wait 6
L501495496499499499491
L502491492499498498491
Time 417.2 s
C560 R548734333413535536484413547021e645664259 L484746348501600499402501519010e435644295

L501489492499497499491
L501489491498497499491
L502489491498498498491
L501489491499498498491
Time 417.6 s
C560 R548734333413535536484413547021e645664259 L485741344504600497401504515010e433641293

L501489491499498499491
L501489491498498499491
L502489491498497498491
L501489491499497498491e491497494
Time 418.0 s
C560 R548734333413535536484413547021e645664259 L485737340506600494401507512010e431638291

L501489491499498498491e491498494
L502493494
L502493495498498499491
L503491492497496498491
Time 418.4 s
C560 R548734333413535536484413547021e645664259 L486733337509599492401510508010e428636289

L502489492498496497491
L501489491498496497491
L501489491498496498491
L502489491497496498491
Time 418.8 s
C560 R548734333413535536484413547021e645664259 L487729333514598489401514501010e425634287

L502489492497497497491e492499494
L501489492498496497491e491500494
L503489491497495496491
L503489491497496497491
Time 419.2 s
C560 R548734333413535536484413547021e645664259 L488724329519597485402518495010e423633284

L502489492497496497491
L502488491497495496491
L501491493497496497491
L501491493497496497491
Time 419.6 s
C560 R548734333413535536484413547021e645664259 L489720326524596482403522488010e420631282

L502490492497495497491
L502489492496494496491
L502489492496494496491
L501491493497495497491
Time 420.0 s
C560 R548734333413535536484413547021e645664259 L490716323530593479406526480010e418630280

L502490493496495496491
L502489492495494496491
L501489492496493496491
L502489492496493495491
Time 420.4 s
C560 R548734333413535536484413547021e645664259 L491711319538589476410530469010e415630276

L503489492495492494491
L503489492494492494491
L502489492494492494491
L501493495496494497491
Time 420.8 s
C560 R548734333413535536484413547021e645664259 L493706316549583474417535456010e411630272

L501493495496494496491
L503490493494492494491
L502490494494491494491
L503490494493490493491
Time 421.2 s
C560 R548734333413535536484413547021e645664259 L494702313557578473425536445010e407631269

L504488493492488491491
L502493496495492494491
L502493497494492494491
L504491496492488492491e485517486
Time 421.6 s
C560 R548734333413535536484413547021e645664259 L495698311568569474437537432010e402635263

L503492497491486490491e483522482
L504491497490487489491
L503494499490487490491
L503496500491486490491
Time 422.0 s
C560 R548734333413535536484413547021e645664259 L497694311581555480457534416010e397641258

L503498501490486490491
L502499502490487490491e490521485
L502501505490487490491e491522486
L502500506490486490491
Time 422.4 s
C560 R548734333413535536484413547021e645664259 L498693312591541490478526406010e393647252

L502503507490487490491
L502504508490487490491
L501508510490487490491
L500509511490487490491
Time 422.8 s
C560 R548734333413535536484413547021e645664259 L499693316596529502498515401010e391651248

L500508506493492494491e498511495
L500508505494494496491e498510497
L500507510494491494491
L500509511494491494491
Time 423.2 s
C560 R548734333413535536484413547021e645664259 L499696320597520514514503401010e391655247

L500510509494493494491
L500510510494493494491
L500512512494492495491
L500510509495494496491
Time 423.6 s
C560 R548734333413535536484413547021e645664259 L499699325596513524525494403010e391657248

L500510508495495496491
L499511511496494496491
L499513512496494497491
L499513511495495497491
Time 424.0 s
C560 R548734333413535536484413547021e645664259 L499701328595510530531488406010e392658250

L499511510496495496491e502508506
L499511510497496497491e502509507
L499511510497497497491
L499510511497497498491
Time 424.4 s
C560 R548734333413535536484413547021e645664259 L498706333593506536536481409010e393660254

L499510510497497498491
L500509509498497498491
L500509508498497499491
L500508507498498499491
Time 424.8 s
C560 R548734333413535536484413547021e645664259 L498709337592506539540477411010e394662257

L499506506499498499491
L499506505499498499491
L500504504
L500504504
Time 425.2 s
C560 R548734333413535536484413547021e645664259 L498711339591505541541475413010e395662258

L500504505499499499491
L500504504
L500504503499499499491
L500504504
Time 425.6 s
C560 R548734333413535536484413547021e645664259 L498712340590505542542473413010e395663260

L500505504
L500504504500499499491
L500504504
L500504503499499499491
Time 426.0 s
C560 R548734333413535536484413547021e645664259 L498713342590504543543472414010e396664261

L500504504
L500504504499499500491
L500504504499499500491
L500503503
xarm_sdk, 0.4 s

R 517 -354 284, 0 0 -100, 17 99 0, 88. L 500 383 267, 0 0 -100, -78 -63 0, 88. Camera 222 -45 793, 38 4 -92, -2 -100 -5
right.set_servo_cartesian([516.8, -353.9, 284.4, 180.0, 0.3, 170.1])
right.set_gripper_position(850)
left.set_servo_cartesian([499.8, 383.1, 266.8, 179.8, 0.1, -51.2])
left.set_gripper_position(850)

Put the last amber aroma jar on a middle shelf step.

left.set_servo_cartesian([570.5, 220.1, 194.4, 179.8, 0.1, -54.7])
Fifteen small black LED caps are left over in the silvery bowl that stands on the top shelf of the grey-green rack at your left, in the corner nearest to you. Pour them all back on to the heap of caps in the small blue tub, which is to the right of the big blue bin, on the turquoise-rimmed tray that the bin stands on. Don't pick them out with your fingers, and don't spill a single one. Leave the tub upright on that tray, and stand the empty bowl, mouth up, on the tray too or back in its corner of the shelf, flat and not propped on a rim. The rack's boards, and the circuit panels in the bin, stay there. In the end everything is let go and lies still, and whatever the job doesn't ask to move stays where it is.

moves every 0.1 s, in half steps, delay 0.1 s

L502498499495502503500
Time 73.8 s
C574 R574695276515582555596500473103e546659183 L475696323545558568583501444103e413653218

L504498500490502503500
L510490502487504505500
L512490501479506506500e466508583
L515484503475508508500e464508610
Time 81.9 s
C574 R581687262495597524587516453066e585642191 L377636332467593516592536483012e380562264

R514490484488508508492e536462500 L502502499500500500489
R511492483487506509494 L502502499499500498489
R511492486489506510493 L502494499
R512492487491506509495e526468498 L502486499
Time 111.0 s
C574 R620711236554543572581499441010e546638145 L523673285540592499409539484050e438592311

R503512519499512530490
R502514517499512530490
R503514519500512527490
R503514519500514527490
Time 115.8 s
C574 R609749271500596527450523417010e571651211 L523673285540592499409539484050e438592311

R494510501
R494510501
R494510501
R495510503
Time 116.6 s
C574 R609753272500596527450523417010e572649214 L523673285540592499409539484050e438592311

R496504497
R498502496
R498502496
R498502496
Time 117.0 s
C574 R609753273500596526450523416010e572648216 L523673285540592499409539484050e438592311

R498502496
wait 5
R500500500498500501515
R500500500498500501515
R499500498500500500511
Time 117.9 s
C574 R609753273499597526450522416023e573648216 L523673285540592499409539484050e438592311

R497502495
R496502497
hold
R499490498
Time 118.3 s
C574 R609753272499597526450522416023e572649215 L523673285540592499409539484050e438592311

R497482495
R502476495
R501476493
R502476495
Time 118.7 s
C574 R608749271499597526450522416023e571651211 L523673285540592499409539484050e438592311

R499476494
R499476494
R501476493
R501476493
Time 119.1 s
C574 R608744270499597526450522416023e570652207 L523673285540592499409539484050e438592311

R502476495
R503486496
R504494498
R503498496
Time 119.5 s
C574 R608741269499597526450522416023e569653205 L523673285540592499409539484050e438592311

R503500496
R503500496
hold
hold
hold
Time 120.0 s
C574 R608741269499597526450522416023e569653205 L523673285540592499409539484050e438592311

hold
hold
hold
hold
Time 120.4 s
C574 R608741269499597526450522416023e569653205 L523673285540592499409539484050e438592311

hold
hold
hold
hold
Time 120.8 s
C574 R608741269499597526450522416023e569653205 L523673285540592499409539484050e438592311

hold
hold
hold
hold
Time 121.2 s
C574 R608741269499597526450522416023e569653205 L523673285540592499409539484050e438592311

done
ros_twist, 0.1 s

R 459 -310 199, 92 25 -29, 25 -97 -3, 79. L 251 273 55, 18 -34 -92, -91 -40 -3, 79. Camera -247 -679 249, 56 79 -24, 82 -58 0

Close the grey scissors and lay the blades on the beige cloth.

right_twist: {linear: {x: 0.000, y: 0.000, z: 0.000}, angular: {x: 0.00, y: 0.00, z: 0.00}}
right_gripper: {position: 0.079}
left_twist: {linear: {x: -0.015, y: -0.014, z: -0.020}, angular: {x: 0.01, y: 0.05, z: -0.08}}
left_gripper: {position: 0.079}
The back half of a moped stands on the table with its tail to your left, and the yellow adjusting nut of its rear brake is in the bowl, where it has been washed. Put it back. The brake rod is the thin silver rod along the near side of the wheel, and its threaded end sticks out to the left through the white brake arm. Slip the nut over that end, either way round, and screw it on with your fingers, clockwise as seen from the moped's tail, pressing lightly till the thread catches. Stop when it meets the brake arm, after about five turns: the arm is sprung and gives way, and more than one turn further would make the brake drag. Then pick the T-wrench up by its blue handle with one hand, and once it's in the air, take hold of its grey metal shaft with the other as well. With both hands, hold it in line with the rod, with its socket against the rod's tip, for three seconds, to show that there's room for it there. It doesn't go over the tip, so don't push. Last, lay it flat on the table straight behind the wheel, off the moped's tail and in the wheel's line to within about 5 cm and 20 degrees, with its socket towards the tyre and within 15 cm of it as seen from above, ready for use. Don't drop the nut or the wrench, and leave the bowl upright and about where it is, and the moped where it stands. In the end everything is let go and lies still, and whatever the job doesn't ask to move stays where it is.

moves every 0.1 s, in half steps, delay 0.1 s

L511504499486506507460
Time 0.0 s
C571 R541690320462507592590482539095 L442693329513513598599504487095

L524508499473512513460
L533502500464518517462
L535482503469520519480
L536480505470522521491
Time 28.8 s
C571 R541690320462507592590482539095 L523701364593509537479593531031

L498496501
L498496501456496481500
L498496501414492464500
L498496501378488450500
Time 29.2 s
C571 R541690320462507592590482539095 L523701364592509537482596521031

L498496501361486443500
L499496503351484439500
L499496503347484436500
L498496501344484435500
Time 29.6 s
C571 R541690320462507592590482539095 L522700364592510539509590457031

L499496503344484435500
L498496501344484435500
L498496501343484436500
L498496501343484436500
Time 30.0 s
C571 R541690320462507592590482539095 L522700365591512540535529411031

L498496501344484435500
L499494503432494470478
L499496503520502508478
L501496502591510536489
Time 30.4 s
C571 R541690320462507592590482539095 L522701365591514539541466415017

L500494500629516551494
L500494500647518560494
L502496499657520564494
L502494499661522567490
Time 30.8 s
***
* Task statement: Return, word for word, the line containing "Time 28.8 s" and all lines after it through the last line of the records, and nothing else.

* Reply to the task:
Time 28.8 s
C571 R541690320462507592590482539095 L523701364593509537479593531031

L498496501
L498496501456496481500
L498496501414492464500
L498496501378488450500
Time 29.2 s
C571 R541690320462507592590482539095 L523701364592509537482596521031

L498496501361486443500
L499496503351484439500
L499496503347484436500
L498496501344484435500
Time 29.6 s
C571 R541690320462507592590482539095 L522700364592510539509590457031

L499496503344484435500
L498496501344484435500
L498496501343484436500
L498496501343484436500
Time 30.0 s
C571 R541690320462507592590482539095 L522700365591512540535529411031

L498496501344484435500
L499494503432494470478
L499496503520502508478
L501496502591510536489
Time 30.4 s
C571 R541690320462507592590482539095 L522701365591514539541466415017

L500494500629516551494
L500494500647518560494
L502496499657520564494
L502494499661522567490
Time 30.8 s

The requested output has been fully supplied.